Can generators produce infinite sequences?
Yes -- this is one of the most powerful uses of generators. A generator can loop indefinitely, yielding values forever, because it never builds a finite collection in memory. The standard library's itertools.count() and itertools.cycle() are examples of infinite generators. Just make sure your consuming code has a termination condition (like islice or a loop with a break) to stop pulling values.
Conclusion
Generators are one of Python's most elegant features. In this tutorial, you learned how yield turns a function into a lazy generator, how the generator protocol works with next() and StopIteration, how generator expressions provide compact syntax for simple generators, how yield from delegates to sub-iterables, and how to compose generators into data processing pipelines.
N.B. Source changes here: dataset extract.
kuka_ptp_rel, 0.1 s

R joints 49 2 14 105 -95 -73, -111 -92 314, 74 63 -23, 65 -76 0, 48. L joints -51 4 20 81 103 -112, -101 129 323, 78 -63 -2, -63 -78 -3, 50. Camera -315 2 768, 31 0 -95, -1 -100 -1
The log analyzer project shows the real-world payoff: a memory-efficient pipeline the scales to gigabyte files with no changes. Try extending it to count errors per hour, find the longest gap between errors, or write the filtered entries to a new file.
For more on generators and iteration in Python, see the Python HOWTO: Generators and the itertools documentation for powerful generator-based utilities.